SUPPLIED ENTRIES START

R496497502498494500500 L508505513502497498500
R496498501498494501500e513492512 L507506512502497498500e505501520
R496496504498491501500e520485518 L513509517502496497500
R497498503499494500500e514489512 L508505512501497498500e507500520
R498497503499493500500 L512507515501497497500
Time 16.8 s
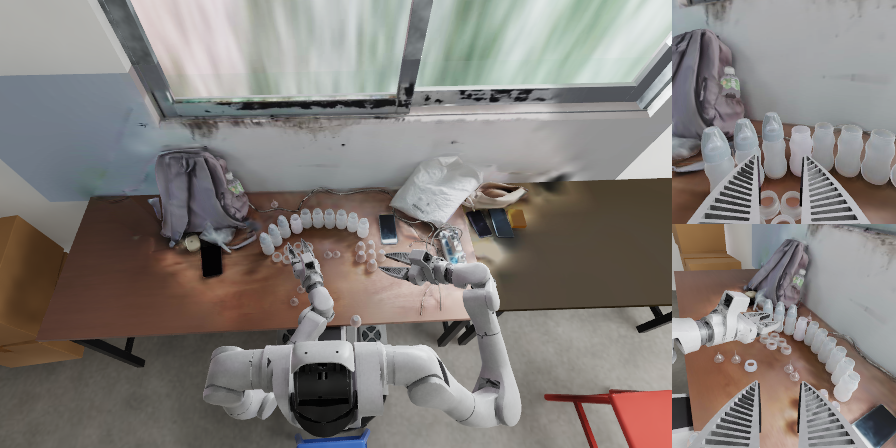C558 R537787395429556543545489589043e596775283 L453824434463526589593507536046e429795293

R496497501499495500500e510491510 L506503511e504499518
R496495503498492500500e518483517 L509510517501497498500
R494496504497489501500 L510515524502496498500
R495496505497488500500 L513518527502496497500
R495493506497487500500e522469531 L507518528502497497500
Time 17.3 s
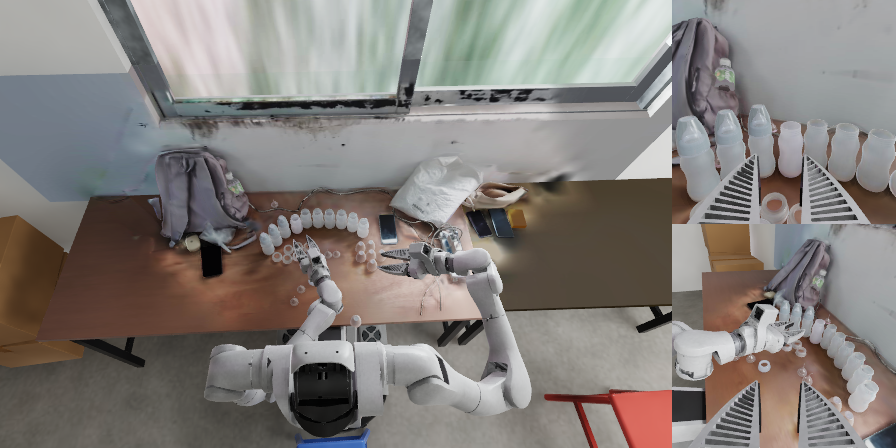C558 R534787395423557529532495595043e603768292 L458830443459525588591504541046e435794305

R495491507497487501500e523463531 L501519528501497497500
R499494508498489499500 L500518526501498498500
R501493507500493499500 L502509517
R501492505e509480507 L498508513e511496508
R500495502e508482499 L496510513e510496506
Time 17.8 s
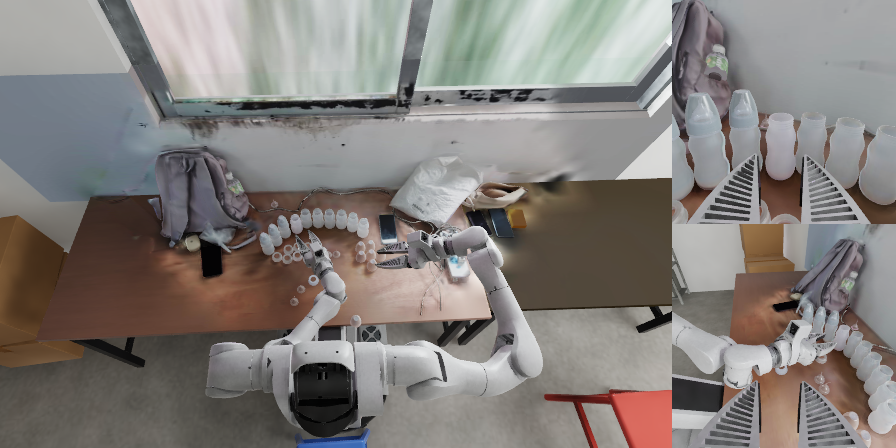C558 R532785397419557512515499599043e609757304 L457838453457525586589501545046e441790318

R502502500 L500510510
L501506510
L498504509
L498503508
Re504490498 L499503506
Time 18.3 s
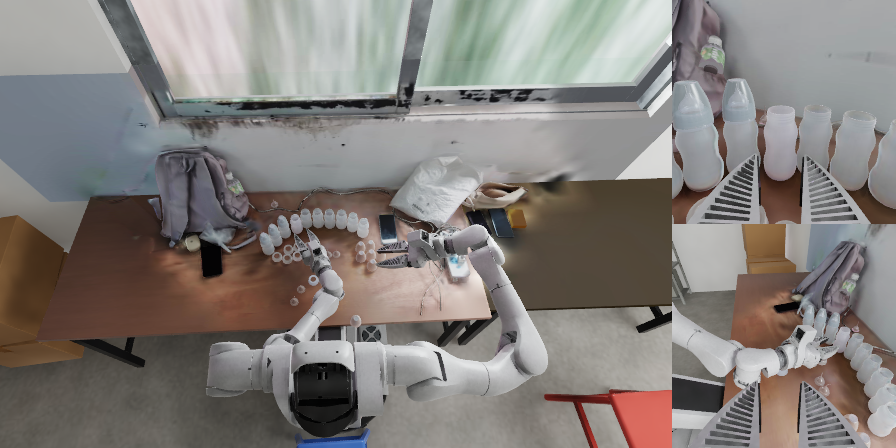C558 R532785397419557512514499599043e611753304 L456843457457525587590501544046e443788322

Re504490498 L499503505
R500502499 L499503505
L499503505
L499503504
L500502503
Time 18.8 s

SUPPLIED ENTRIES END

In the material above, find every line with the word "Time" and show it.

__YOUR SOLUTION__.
Time 16.8 s
Time 17.3 s
Time 17.8 s
Time 18.3 s
Time 18.8 s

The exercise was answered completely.